– Давайте хотя бы в девять! Пожалуйста, не раньше девяти!
– Вам предстоит завтра, может быть, самое важное дело в вашей жизни, а вы думаете только о том, чтобы проспать пару лишних часов!
– А как я, не выспавшись, буду разговаривать с Народным Вожатым?! Я же двух слов не смогу связать!
– Ну хорошо, я буду в половине девятого.
Алишер поднялся, чтобы идти. Прежде чем попрощаться, он подобрал газету, скомкал её и выкинул в ближайшую урну. Стоило Печигину остаться одному, как все возражения, выдвинутые им Алишеру, чтобы доказать ему (а в действительности, конечно, прежде всего самому себе), что Фуат не может быть автором стихов Народного Вожатого, стали рассыпаться в пыль. Даже если поэт действительно страдает манией преследования (что далеко не факт, ведь в его доме и в самом деле могло быть установлено прослушивание) – безумие вовсе не обязательно должно помешать ему создавать произведения, выдаваемые президентом за свои. Мало ли было безумных поэтов?! Главное же, это разом разрубало неразрешимый узел: один человек – президент Гулимов – отдал приказ о карательной акции в «Совхозе имени XXII съезда КПК», и совсем другой был автором стихов, которые переводил Олег! Это всё так правдоподобно, так хорошо и правильно складывалось, что лучше всяких доказательств убеждало в правдивости Фуата. Не нужно было изворачиваться, пытаясь совместить в одном лице поэта и массового убийцу. Они расходились в разные стороны, и каждый занимался своим делом: один – стихами, другой – политикой.
Но странным образом такое решение не принесло облегчения. Печигин поймал себя на том, что продолжает снова и снова перебирать в памяти разговор с Фуатом, ища недостоверные детали, чтобы опровергнуть весь его рассказ. Трудно было смириться с тем, что за стихами, над которыми столько бился Олег, стоит не образ с плакатов и телеэкрана, а этот рыхлый толстяк, пьяница и сластёна, со своей грязной старостью, безудержным хвастовством и помешательством… День клонился к вечеру, Олег проходил мимо закрывающегося рынка: торговцы вывозили на громыхающих тележках товары, а закутанные до глаз уборщицы сметали широкими метлами в огромные кучи обёрточную бумагу, рваные пакеты, объедки и прочий мусор торговли, поднимая облака тусклой пыли, повисавшие в воздухе.
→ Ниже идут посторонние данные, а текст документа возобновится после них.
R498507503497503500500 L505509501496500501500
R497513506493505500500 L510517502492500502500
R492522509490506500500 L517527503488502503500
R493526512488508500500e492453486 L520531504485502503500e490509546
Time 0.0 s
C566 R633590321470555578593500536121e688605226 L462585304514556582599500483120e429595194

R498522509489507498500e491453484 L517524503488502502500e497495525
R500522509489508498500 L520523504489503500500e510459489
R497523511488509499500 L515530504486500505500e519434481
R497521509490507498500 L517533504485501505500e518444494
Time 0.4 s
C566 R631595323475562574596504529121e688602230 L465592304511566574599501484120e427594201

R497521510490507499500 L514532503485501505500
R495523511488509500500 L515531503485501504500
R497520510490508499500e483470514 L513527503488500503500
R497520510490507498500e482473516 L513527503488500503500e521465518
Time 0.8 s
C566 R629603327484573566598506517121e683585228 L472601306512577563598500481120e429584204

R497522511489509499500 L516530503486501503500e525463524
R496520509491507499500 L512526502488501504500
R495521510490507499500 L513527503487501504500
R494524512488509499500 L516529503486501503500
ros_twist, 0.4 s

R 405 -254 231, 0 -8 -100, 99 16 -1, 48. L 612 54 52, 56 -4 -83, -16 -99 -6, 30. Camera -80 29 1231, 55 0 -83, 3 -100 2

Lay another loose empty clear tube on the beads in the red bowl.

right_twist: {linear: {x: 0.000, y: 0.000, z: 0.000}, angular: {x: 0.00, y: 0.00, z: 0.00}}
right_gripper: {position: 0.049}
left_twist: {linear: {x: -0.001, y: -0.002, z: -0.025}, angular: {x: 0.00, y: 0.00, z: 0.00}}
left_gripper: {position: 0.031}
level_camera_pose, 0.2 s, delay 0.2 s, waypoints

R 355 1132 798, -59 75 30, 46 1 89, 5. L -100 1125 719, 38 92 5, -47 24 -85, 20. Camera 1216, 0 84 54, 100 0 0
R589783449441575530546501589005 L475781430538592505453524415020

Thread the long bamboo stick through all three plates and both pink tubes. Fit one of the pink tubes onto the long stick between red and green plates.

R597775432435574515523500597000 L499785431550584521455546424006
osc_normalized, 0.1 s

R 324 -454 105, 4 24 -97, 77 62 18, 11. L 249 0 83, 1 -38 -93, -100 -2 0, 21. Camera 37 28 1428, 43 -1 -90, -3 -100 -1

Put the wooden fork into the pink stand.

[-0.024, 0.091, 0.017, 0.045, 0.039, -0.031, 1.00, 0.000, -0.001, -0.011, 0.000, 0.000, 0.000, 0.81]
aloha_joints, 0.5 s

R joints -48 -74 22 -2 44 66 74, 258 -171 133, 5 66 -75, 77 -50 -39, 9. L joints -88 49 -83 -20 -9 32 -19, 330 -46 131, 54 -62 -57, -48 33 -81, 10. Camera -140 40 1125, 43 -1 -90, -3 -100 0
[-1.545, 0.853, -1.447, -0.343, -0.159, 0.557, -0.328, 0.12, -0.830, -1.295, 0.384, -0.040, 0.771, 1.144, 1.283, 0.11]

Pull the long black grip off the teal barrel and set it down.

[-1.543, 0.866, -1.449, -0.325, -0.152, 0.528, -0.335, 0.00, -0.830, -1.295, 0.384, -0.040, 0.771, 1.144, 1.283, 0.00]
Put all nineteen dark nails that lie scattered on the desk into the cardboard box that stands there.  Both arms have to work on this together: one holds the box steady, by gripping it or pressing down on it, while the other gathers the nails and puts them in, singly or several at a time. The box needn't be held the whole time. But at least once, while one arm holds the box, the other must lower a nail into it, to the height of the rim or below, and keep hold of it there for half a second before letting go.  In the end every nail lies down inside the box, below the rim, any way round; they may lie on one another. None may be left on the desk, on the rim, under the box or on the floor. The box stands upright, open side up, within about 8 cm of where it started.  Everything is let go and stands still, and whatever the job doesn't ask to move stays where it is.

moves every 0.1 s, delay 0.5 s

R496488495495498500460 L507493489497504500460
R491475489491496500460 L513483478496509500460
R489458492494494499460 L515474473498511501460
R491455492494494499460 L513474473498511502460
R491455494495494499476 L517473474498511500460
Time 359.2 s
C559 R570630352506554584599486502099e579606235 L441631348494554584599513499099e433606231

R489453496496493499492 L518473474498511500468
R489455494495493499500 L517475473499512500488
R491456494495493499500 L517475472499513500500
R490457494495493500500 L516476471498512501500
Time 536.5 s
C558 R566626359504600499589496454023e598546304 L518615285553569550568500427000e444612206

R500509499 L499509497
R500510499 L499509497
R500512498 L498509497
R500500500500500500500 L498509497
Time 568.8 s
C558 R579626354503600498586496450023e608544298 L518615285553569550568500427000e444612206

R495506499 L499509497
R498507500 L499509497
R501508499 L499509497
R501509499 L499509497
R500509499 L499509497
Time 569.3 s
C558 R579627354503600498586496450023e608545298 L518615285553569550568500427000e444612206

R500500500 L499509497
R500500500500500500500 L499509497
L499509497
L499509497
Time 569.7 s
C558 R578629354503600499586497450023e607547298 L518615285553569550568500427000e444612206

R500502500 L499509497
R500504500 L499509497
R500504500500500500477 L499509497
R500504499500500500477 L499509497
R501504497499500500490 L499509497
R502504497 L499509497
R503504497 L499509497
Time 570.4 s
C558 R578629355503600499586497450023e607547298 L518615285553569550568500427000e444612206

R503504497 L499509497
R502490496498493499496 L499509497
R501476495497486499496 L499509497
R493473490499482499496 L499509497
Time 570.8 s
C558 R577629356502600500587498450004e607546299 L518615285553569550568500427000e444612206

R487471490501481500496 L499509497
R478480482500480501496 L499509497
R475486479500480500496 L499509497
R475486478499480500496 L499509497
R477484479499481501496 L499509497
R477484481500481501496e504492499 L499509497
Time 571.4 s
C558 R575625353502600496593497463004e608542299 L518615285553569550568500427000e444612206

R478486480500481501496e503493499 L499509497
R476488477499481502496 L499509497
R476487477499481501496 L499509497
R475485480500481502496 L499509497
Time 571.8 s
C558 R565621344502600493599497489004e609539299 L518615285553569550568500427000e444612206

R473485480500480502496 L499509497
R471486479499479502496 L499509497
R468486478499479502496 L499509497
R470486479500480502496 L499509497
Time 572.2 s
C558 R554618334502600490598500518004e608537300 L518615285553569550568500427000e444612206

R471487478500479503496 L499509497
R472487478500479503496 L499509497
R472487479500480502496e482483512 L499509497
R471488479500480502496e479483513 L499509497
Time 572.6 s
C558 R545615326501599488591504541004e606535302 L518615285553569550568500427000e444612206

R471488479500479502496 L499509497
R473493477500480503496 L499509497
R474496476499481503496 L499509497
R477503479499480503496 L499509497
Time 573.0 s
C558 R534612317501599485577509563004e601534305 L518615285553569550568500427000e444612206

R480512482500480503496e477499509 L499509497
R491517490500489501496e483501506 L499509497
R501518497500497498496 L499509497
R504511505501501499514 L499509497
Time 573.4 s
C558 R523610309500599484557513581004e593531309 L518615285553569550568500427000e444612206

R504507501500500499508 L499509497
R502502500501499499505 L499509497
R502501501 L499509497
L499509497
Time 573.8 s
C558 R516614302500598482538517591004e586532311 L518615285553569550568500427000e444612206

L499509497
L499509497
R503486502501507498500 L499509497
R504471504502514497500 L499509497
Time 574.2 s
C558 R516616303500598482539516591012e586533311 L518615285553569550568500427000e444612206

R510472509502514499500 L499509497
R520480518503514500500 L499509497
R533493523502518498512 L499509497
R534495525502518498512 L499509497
Розовея в последних лучах солнца, пыль оседала на продавцов и покупателей, на бедных и богатых, на вещи и людей, уравнивая их между собой. Некоторые лотки еще были открыты, и оттуда кричали уборщицам, чтобы не мели в их сторону, один козлобородый старик погрозил им кулаком, другой даже плюнул в направлении едва различимой сквозь пылевую завесу завёрнутой фигуры, но всё это было напрасно – женщины словно не слышали, как если бы человеческое слово больше не достигало их ушей, и равномерно взмахивали метлами, точно выполняли работу судьбы, сгребая в мусор отбросы прошедшего дня. Рынок стремительно пустел, и там, где полчаса назад кипела торговля и яблоку негде было упасть, оставались теперь лишь мусорные горы, ждущие, чтобы их отвезли на свалку. Олег поискал над крышами руку памятника Народному Вожатому, обычно помогавшую ему ориентироваться в путанице переулков и улиц Старого города, и не нашёл – ее заслонило плотное пыльное марево. Только миновав рыночную площадь, он увидел её там, где она всегда была прежде, и почувствовал, что рад этому.
Вернувшись домой, Олег первым делом принялся перечитывать подстрочники и свои переводы. Теперь сквозь каждое стихотворение он видел беспрерывно жующего сладости, распираемого самоупоением Фуата, любая строка звучала в сознании его голосом. Как могло нравиться Олегу это многословие, полное повторов, пустой риторики и вычурных метафор?! Что находил он в этих длиннотах, банальностях и высосанных из пальца сравнениях?! Сейчас ему стало очевидно, что это чистой воды графомания. И к тому же графомания помешанного! От нескончаемых перечислений, претензий на всеохватность и космический размах так и веяло безумием. Если в самом деле, как утверждал Тимур, эти стихи ложатся в основу государственных планов и программ, то не приходится удивляться, что страна катится в пропасть. Выходит, Коштырбастаном правит не явленная в поэзии Гулимова воля неба, как представлял это Касымов, а воплощённое в ней графоманиакальное безумие Фуата!